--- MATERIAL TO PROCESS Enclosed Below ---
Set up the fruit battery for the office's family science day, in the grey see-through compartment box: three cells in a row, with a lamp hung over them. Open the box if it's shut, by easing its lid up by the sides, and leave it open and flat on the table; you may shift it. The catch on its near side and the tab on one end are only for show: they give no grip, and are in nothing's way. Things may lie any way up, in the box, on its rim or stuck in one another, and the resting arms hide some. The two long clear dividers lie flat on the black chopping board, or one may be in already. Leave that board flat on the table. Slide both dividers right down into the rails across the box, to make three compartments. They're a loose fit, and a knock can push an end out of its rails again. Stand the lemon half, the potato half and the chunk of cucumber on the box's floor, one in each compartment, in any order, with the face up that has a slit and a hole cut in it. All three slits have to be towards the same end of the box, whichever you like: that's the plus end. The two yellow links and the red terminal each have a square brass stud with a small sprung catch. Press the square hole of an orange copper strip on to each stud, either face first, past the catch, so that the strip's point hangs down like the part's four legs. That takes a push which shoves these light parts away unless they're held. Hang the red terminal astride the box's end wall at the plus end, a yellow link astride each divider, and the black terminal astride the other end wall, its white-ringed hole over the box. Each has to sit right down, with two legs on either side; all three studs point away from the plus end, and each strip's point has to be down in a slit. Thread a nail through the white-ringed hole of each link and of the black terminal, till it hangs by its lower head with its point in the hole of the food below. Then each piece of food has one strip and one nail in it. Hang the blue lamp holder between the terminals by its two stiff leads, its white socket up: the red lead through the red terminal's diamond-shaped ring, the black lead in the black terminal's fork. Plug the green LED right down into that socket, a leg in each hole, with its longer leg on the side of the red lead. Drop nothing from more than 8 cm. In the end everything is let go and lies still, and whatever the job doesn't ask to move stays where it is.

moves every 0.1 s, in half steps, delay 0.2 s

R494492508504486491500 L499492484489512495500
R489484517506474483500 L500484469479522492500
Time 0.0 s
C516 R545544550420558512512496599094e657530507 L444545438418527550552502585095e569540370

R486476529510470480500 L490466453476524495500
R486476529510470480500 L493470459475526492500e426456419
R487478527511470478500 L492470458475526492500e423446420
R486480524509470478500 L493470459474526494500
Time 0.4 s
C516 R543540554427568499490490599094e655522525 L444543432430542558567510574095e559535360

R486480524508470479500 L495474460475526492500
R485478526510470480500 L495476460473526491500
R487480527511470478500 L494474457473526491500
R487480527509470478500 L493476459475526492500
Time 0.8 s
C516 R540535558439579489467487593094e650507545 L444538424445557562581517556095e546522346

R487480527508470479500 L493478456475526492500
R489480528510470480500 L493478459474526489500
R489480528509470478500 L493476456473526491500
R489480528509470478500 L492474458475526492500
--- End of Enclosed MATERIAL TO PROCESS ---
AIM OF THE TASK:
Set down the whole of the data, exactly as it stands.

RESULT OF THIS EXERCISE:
Set up the fruit battery for the office's family science day, in the grey see-through compartment box: three cells in a row, with a lamp hung over them. Open the box if it's shut, by easing its lid up by the sides, and leave it open and flat on the table; you may shift it. The catch on its near side and the tab on one end are only for show: they give no grip, and are in nothing's way. Things may lie any way up, in the box, on its rim or stuck in one another, and the resting arms hide some. The two long clear dividers lie flat on the black chopping board, or one may be in already. Leave that board flat on the table. Slide both dividers right down into the rails across the box, to make three compartments. They're a loose fit, and a knock can push an end out of its rails again. Stand the lemon half, the potato half and the chunk of cucumber on the box's floor, one in each compartment, in any order, with the face up that has a slit and a hole cut in it. All three slits have to be towards the same end of the box, whichever you like: that's the plus end. The two yellow links and the red terminal each have a square brass stud with a small sprung catch. Press the square hole of an orange copper strip on to each stud, either face first, past the catch, so that the strip's point hangs down like the part's four legs. That takes a push which shoves these light parts away unless they're held. Hang the red terminal astride the box's end wall at the plus end, a yellow link astride each divider, and the black terminal astride the other end wall, its white-ringed hole over the box. Each has to sit right down, with two legs on either side; all three studs point away from the plus end, and each strip's point has to be down in a slit. Thread a nail through the white-ringed hole of each link and of the black terminal, till it hangs by its lower head with its point in the hole of the food below. Then each piece of food has one strip and one nail in it. Hang the blue lamp holder between the terminals by its two stiff leads, its white socket up: the red lead through the red terminal's diamond-shaped ring, the black lead in the black terminal's fork. Plug the green LED right down into that socket, a leg in each hole, with its longer leg on the side of the red lead. Drop nothing from more than 8 cm. In the end everything is let go and lies still, and whatever the job doesn't ask to move stays where it is.

moves every 0.1 s, in half steps, delay 0.2 s

R494492508504486491500 L499492484489512495500
R489484517506474483500 L500484469479522492500
Time 0.0 s
C516 R545544550420558512512496599094e657530507 L444545438418527550552502585095e569540370

R486476529510470480500 L490466453476524495500
R486476529510470480500 L493470459475526492500e426456419
R487478527511470478500 L492470458475526492500e423446420
R486480524509470478500 L493470459474526494500
Time 0.4 s
C516 R543540554427568499490490599094e655522525 L444543432430542558567510574095e559535360

R486480524508470479500 L495474460475526492500
R485478526510470480500 L495476460473526491500
R487480527511470478500 L494474457473526491500
R487480527509470478500 L493476459475526492500
Time 0.8 s
C516 R540535558439579489467487593094e650507545 L444538424445557562581517556095e546522346

R487480527508470479500 L493478456475526492500
R489480528510470480500 L493478459474526489500
R489480528509470478500 L493476456473526491500
R489480528509470478500 L492474458475526492500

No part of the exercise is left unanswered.